The following proof can be found in O.A.S. Karamzadeh's note, The Prime Avoidance Lemma Revisited, as Theorem B. Here I simplify slightly and assume the ring is commutative.

Let $P_1, \ldots, P_n$ be ideals of a ring $R$ at most one of which is not prime. Let $I$ be an additive subset of $R$ having the structure of an ideal with respect to each $P_i$, except perhaps one of the prime $P_i$. If $T$ is a subset of $R$ such that $I + T \subseteq \bigcup P_i$, then there exists a $t \in T$ such that $(I, t) \subseteq P_i$ for some $i$.

Proof:

We proceed by induction on $n$, with the case $n=1$ being trivial. We can assume that $P_i \nsubseteq P_j$ for any $i,j$. For the inductive step, we first order the $P_i$ so that $P_1$ is prime and $I$ has ideal structure with respect to the remaining $P_i$. The remaining $P_i$ will still have at most $1$ non-prime $P_i$ amongst them. We separate two cases: (1) $I + T \subseteq \bigcup_{i=2}^n P_i$, and applying the inductive hypothesis we are immediately done (2) $I + T \nsubseteq \bigcup_{i=2}^n P_i$, and thus there exist $x \in I, t \in T$ such that $x + t \in P_1 \setminus \bigcup_{i=2}^n P_i$. In this case we claim that $(I, t) \subseteq P_1$.

For convenience set $J = \bigcap_{i=2}^n P_i$. Note that $J \nsubseteq P_1$ by primeness of $P_1$ and the assumption that $P_i \nsubseteq P_j$ for all $i,j$. It thus suffices to show that $I \cap J \subseteq P_1$ because that would force $I \subseteq P_1$, and consequently force $t \in P_1$ (note that we needed $I$ to have ideal structure w.r.t. $J$ in order to say that $IJ \subseteq I \cap J$). Thus let $y \in I \cap J$. Since $x + t$ isn't in any $P_i$ for $i \geq 2$ and $y \in P_i$ for all $i \geq 2$, we deduce $x + t + y \notin \bigcup_{i=2}^n P_i$, and hence $x + t + y \in P_1$. Since $x + t$ is also in $P_1$, we deduce that $y \in P_1$. This shows that indeed $I \cap J \subseteq P_1$, and completes the proof. $\square$

Finally I'll give a couple of simple examples that demonstrate why the assumptions on the algebraic structure of $I$ and on the number of prime ideals are crucial in the above statement.

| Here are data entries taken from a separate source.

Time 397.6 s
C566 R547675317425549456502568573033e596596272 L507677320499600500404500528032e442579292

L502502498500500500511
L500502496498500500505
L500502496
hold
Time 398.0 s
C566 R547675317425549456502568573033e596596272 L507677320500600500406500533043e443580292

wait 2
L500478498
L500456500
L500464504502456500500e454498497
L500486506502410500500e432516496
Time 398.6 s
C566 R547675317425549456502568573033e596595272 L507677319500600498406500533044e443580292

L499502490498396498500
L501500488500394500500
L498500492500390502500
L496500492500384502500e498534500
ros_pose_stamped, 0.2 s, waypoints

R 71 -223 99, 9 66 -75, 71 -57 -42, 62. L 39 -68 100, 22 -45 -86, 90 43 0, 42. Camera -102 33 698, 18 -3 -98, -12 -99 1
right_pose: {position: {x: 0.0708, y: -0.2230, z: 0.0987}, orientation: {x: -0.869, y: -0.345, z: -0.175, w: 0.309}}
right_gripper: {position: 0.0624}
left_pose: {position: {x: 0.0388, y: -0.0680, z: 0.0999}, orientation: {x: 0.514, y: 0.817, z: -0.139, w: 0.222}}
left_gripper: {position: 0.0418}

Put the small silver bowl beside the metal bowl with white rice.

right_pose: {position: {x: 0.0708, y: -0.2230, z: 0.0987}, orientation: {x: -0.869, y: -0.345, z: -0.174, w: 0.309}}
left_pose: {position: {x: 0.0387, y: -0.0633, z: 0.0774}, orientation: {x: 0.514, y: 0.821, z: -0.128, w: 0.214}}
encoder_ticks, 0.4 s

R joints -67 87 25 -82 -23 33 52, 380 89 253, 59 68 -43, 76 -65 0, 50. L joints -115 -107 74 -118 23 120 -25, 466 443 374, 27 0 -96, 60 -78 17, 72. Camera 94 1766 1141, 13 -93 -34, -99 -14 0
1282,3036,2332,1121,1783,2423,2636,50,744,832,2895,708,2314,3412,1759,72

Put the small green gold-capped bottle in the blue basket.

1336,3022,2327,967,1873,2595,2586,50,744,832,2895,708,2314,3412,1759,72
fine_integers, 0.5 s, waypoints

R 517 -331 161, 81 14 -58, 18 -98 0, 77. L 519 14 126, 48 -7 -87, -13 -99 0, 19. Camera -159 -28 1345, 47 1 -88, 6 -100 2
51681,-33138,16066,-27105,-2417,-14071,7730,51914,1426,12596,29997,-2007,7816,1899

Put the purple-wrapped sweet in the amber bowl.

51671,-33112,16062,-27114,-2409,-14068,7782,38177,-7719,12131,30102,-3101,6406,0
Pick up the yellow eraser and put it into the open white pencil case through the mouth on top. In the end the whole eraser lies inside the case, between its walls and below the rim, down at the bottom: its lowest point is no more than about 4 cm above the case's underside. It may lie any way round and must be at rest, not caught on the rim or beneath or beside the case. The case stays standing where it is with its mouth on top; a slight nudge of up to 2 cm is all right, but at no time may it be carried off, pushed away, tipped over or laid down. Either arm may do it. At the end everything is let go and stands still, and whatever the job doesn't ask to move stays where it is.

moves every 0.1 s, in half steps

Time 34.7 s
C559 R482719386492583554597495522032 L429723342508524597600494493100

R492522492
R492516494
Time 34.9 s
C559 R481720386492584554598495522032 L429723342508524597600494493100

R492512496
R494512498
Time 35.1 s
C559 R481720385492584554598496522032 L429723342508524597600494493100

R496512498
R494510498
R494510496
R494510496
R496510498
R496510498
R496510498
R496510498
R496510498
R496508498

That $I$ needs to have ideal structure with respect to (all but a particular one of) the $P_i$

Consider the ring $R = F_2[x]$ and the coset $x + F_2$. This coset is formed from a bonafide subring $F_2 \subset F_2[x]$, and consists of the two non-unit elements $x, x+1$, so of course we can cover it by proper (prime) ideals of $R$ (take $(x), (x+1))$. However, the coset $x + F_2$ generates $R$ as an ideal, and so cannot be contained in any proper prime ideal.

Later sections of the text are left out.